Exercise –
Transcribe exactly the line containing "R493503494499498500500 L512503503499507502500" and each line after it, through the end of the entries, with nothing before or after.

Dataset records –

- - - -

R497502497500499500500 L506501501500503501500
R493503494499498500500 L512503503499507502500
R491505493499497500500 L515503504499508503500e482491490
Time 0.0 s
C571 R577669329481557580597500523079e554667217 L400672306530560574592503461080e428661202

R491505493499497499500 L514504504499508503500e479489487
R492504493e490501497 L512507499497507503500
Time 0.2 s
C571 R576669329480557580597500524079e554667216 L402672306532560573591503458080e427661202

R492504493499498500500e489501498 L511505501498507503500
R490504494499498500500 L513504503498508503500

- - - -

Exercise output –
R493503494499498500500 L512503503499507502500
R491505493499497500500 L515503504499508503500e482491490
Time 0.0 s
C571 R577669329481557580597500523079e554667217 L400672306530560574592503461080e428661202

R491505493499497499500 L514504504499508503500e479489487
R492504493e490501497 L512507499497507503500
Time 0.2 s
C571 R576669329480557580597500524079e554667216 L402672306532560573591503458080e427661202

R492504493499498500500e489501498 L511505501498507503500
R490504494499498500500 L513504503498508503500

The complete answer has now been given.